United Torah Judaism and Shas in its current ultra-Orthodox format can run together and realize their full potential. In the Arab sector as well, a common denominator can be found between Ra’am and the Joint Arab List to bring them together to work for the benefit of their voters. After all, Ra’am MK Mansour Abbas has proved that if there’s a will, there’s a way.

A return to direct prime ministerial elections would not be a bad thing. It would allow the electorate to vote for who they want as prime minister in a similar fashion to local authority elections.

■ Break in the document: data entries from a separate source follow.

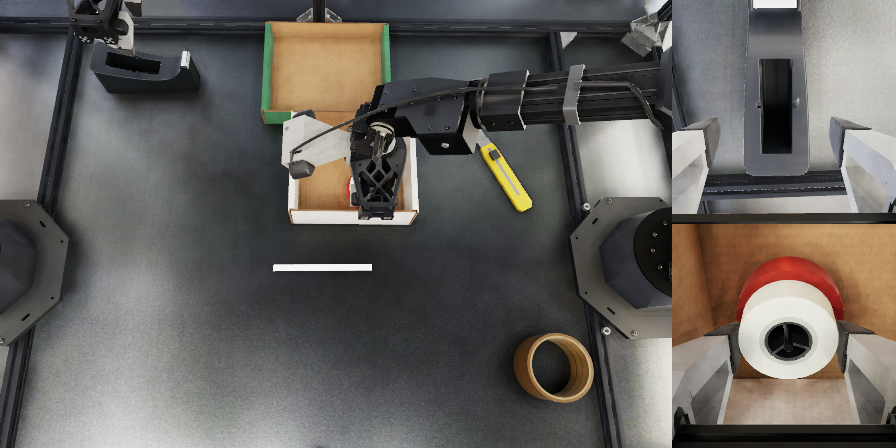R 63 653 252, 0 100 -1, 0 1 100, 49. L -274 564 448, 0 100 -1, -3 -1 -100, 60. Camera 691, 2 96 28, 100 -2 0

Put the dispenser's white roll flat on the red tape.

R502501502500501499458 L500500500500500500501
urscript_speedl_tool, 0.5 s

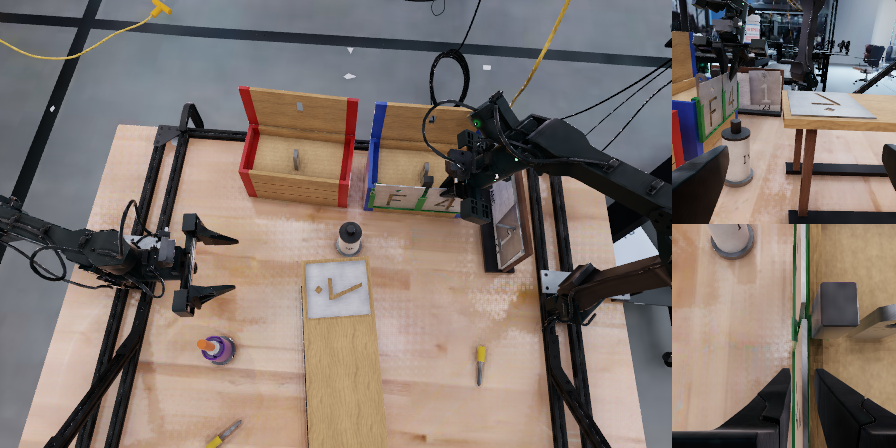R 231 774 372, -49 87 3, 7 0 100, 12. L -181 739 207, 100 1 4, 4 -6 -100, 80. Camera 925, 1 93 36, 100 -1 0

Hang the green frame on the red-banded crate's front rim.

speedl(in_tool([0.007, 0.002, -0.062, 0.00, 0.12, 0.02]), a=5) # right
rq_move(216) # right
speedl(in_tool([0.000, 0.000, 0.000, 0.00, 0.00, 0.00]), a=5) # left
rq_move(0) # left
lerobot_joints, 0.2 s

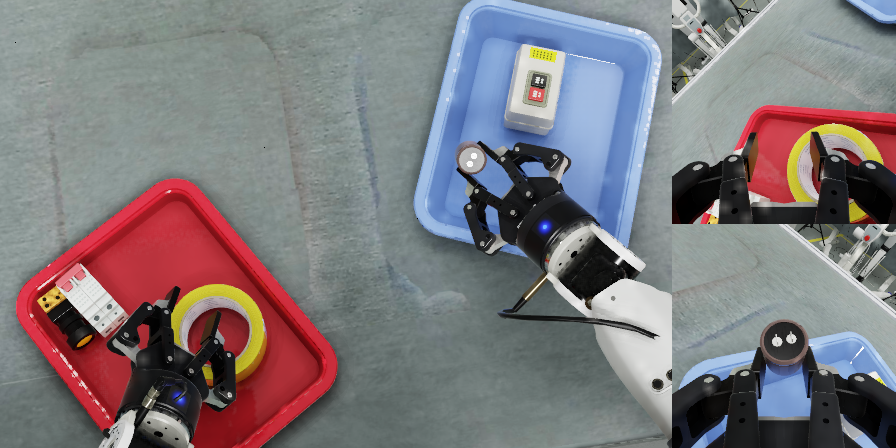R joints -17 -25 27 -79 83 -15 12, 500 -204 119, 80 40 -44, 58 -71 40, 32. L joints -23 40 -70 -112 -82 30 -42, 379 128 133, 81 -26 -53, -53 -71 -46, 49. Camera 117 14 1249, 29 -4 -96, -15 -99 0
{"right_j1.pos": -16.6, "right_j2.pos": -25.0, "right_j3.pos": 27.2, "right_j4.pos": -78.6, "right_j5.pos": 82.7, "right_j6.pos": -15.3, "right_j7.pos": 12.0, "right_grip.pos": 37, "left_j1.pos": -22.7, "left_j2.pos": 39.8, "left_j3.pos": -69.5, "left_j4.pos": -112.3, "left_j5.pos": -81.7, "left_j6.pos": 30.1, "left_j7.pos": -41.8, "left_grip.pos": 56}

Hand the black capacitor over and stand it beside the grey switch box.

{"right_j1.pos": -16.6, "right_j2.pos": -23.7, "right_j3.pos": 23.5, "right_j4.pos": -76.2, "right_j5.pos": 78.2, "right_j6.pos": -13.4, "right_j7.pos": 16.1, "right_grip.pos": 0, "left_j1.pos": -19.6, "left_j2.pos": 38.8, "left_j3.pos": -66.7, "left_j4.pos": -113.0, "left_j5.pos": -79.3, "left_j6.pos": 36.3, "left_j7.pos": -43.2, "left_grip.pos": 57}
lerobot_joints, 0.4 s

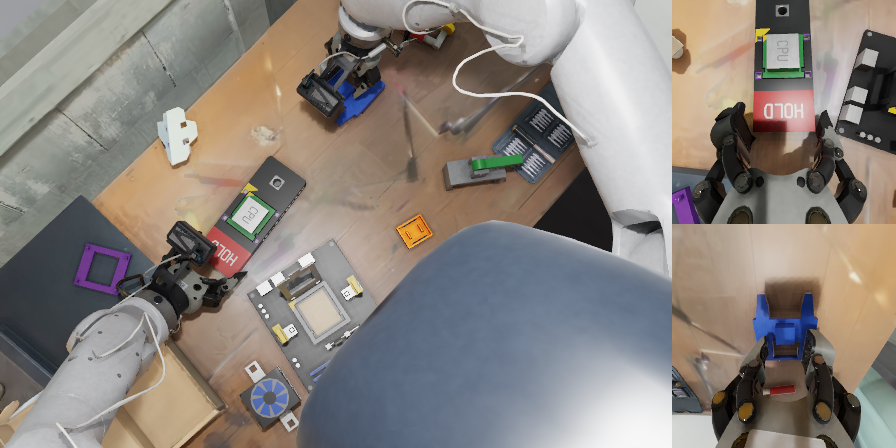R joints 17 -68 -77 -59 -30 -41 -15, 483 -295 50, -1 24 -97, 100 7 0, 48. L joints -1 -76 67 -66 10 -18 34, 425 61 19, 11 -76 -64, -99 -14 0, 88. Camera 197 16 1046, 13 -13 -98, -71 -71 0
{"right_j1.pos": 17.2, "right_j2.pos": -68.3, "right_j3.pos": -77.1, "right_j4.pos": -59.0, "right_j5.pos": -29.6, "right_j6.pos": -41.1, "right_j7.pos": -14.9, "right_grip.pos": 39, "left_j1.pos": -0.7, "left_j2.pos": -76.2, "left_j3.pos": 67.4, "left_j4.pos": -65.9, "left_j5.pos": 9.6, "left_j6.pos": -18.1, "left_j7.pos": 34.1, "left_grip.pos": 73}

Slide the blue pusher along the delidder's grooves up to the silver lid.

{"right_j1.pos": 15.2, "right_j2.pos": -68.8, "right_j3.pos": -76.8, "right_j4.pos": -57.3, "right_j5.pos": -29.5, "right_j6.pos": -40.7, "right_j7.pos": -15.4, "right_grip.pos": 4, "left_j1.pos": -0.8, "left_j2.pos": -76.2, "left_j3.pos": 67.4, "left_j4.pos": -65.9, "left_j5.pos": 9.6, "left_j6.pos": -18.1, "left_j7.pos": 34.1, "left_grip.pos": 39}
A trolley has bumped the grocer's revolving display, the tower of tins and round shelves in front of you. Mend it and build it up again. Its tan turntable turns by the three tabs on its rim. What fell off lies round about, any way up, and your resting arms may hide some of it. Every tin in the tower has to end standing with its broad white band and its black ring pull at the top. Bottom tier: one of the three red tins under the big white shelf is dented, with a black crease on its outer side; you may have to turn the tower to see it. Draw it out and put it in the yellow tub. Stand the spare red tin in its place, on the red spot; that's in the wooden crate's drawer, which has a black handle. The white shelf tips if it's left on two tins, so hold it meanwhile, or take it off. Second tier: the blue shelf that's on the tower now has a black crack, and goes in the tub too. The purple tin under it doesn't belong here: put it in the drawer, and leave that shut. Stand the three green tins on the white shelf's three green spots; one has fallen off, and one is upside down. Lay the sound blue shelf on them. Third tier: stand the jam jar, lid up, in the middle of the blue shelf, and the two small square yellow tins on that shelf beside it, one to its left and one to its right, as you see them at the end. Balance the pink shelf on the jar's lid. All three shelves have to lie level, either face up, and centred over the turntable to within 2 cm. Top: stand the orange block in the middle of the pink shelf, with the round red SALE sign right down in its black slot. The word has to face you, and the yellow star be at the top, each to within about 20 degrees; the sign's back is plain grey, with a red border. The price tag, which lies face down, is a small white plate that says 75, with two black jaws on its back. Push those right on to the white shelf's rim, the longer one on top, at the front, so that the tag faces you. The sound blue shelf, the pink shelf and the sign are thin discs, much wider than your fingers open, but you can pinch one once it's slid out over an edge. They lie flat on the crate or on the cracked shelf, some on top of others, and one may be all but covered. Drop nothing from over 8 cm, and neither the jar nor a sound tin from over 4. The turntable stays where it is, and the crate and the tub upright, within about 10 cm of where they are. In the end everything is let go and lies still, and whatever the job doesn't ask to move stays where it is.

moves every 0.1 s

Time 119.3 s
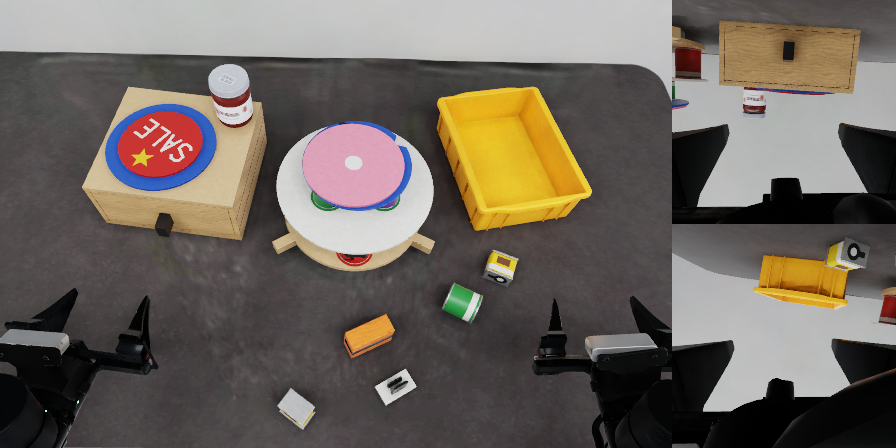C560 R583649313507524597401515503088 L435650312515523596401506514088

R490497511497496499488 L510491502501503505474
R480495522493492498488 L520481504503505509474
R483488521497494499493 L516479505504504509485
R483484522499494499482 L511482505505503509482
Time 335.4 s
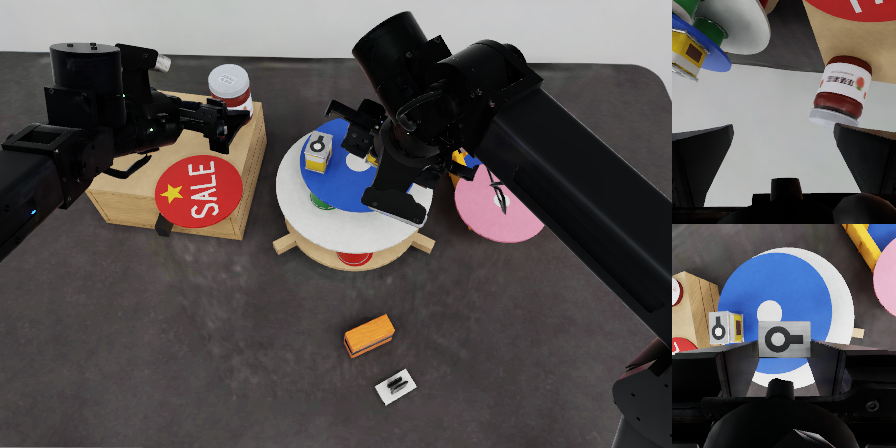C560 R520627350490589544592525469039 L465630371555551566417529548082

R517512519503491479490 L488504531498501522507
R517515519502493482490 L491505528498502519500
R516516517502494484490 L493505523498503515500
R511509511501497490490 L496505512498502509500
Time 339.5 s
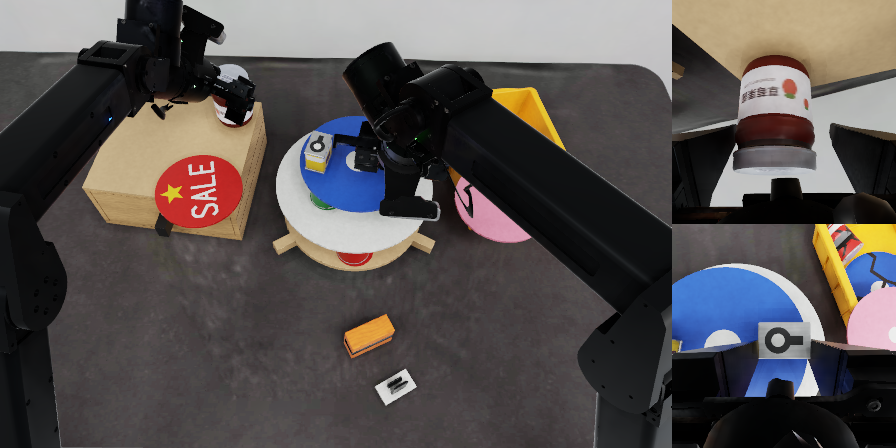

But we must reform the way MKs are elected and integrate national and regional elections, something that will serve the need for appropriate representation for all parts of Israeli society. If this does not happen, the mandate to form a government will be tasked to the leader of one of the two biggest parties. That alone would lead the parties to unite.

What is required is courage from political leaders on both sides to agree to change reality and not just their political situation.

Nechama Duek is a journalist and political commentator.